The violent crackdown on a pro-independence rally earlier this week that left six people dead is indicative of the government’s continued treatment of indigenous Papuans as no more than animals, an activist said on Friday.
Socratez Sofyan Yoman, a prominent priest from the restive province, said the security forces’ brutal actions came as no surprise because it was “something that we experience on a daily basis.”
“This republic truly treats us like beasts,” he said at the Jakarta headquarters of the National Commission for Human Rights (Komnas HAM).
Socratez called on the government to end its policy of repression against the Papuan people and instead engage in serious dialogue.
“If the government is serious about resolving the conflict, it must hold a dialogue with Papuans, both those in Papua and abroad, and invite international third-party observers because this problem has an international dimension,” he said.
“We have long asked the government to stop using violence in Papua, but it has never responded. To this day, many of our people continue to be hunted down and killed. I support the president, but I’m disappointed in him.”
Socratez spoke in response to the discovery on Wednesday of six dead bodies of participants from Tuesday’s Papuan People’s Congress, a rally held in a field in Padang Bulan, Abepura district, that was violently broken up by security forces. Ifdhal Kasim, the Komnas HAM chairman, said the rights body would immediately dispatch an investigation team to Abepura to probe the violence and the deaths of the participants, whose bodies were found behind the district military headquarters.
“We’ll try our best to have the team there by next week to look into everything, including the events leading up to the congress,” he said.
In the provincial capital, Jayapura, Acting Governor Syamsul Rivai said what made the congress the target of a crackdown was that it was “questioning the Unitary State of the Republic of Indonesia,” known as NKRI.
“If people want to gather and express their views, that’s fine, just don’t undermine the NKRI, infringe on the prevailing laws or attempt to set up a state within a state,” he said.
“If that happens, there will be severe consequences.”
He attributed the deaths of the activists to “excesses in the handling of the case” by security forces. “It’s something that we didn’t want but happened anyway because of the situation on the ground,” Syamsul said.
Papua Police Chief Insp. Gen. Bigman Lumban Tobing also blamed the demonstrators for getting out of hand.
“We were tolerant with them. We allowed them to hold their congress without a permit, but the next thing you know they’re hoisting the Morning Star flag and trying to establish their own country,” he said.

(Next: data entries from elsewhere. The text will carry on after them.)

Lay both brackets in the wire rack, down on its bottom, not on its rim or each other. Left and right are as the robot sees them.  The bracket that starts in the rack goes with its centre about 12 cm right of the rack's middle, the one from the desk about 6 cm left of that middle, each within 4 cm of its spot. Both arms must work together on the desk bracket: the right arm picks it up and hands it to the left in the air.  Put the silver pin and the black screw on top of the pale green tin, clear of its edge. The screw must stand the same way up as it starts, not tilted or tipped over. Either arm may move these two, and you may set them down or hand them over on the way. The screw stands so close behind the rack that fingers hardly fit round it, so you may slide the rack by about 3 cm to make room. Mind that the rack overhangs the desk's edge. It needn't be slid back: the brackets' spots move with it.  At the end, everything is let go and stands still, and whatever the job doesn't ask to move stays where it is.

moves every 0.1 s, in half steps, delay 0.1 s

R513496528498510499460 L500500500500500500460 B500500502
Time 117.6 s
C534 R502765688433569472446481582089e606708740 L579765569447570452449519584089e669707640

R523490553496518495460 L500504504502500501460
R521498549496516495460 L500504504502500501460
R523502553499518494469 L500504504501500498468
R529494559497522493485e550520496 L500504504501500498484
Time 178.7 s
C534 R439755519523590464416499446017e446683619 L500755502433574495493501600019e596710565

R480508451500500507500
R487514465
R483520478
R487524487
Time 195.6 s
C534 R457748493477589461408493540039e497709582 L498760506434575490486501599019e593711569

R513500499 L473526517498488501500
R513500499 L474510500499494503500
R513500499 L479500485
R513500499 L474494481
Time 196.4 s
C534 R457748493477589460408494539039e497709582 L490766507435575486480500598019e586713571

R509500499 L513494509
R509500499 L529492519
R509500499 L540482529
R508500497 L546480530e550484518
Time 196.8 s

The flag, a symbol of the long-running separatist struggle in Papua, is banned. Raising it is considered treason and thus brings with it a lengthy prison sentence.
Bigman brushed off allegations that the six people killed had been shot by police, saying there was no evidence so far to prove the claims.
“If they really were shot, prove to us that it was the police who did it. We will process them accordingly,” he said.
In Jakarta on Thursday, a discussion of the issue by a group of prominent pro-Jakarta Papuans also laid the blame for the violence on the demonstrators.
Heemskercke Bonay, a Papuan women’s rights advocate, said previous iterations of the Papuan People’s Congress had also “sacrificed many of our people.”
“That’s why I call on the Papuan people not to be provoked by the issue of an independence referendum for Papua,” she said.
Ramses Ohee, the head of the Papuan chapter of the nationalist militia group Barisan Merah Putih, said: “We reject outright the results of the congress that call for secession from the NKRI and the declaration of a Papuan state.”
However, he conceded that the government in Jakarta was guilty of blaming the local populace over signs of unrest when it should be addressing the issue through dialogue.